Ela caminhou para Irmã Clara e osculou-lhe a destra, num gesto mudo de reconhecimento e, depois, voltando-se para o nosso instrutor, respondeu com humildade:

— Devotado benfeitor, meu lar terrestre é o meu paraíso…

— Mas não ignoras que o domicílio do mundo não te pertence mais.

— Sim, — concordou a interlocutora, respeitosa, — sei disso, entretanto, desejo servir a ele, sem que ele seja meu… Amo meu esposo por inesquecível companheiro da vida eterna, abençoando a admirável mulher a quem ele agora pertence e que passei a querer por filha de minha ternura… Amo meus filhos, apesar de saber que não podem presentemente sentir o calor de meu coração… Deus sabe que hoje amo sem o propósito de ser amada, que me proponho oferecer-me sem retribuição, a fim de aprender com Jesus a dar sem receber…

A emoção embargou-lhe a voz.

De nosso lado, tínhamos nossos olhos marejados de pranto.

Visivelmente comovido, Clarêncio levantou-lhe a fronte submissa, afagou-lhe os cabelos e, colocando-lhe uma flor de luz sobre o peito, exclamou:

— Onde permanece o nosso amor, aí fulgura o Céu que sonhamos. Mereces o paraíso que procuras. Retorna, Odila, ao teu lar quando quiseres. Sê para o teu esposo e para as almas que o seguem o astro de cada noite e a bênção de cada dia! O amor puro outorga-te esse direito. Volta e ama…

E, quando te ergueres do vale humano, teu coração será como faixa de sol, trazendo ao Cristo os corações que pastorearás no campo imenso da vida!
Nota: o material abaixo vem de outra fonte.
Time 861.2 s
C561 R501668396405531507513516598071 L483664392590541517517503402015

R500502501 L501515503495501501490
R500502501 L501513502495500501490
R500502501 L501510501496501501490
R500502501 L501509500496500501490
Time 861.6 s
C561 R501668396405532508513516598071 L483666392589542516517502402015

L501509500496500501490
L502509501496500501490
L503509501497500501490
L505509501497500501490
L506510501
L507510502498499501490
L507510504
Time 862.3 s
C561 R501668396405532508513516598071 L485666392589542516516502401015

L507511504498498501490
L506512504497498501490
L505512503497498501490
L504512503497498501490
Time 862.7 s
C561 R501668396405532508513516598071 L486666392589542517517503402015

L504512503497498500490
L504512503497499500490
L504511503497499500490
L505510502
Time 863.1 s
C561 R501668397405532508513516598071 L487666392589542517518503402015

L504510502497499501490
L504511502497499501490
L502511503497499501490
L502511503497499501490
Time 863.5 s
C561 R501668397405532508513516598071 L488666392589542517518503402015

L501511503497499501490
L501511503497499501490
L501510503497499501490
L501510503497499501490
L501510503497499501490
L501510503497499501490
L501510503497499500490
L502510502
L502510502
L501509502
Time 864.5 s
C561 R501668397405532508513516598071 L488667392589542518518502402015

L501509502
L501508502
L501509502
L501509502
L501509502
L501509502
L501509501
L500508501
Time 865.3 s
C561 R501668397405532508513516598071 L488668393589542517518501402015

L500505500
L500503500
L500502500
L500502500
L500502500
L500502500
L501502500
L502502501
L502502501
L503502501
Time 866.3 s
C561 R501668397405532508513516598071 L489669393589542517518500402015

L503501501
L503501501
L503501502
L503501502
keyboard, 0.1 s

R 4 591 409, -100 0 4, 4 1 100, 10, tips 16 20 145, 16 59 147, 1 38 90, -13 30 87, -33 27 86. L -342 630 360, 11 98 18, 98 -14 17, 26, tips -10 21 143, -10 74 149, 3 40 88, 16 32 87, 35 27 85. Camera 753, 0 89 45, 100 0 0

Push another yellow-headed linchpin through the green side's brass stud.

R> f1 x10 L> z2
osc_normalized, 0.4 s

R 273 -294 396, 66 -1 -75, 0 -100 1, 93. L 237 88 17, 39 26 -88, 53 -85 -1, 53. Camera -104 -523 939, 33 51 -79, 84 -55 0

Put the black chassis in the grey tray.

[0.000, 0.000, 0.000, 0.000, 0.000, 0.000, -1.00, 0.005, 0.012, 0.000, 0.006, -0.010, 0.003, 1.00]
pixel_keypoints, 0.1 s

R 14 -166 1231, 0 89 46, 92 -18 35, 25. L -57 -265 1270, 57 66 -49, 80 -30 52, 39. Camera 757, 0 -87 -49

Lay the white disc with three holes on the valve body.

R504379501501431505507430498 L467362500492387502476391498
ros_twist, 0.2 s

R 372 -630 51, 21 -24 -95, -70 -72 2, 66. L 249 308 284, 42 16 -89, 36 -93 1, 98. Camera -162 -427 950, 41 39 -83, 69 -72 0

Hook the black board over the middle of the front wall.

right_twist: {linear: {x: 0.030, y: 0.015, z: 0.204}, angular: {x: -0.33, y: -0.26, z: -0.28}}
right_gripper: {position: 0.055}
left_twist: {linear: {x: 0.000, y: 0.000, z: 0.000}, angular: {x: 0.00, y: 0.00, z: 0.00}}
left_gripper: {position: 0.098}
Odila ajoelhou-se e beijou-lhe as mãos veneráveis.

Nesse instante, funda saudade assomou-me à alma opressa.

Experimentei a estranha sensação do pai que busca inutilmente os filhos arrebatados ao seu carinho. Ave distante da paisagem que a vira nascer, vi-me atormentado pelo anseio de recuperar, de imediato, o meu ninho…

Lágrimas quentes derramavam-se de meu coração pela concha dos olhos e, temendo perturbar a harmonia reinante, demandei o jardim próximo e, sozinho, fitei o firmamento, pintalgado de estrelas…

O vento que soprava célere parecia dizer-me:

— “Confia!…”

O perfume das flores, de passagem por mim, apelava em silêncio:

— “Não te detenhas!”

E as constelações faiscantes, pendendo da Altura, davam-me a impressão de acenos da luz eterna, concitando-me sem palavras:

— “Luta e aperfeiçoa-te! A plenitude do teu amor brilhará também um dia!…”

Então, numa prece de agradecimento ao Pai Celestial, percebi que meu espírito pacificado sorria, de novo, ao toque inefável de sublime esperança.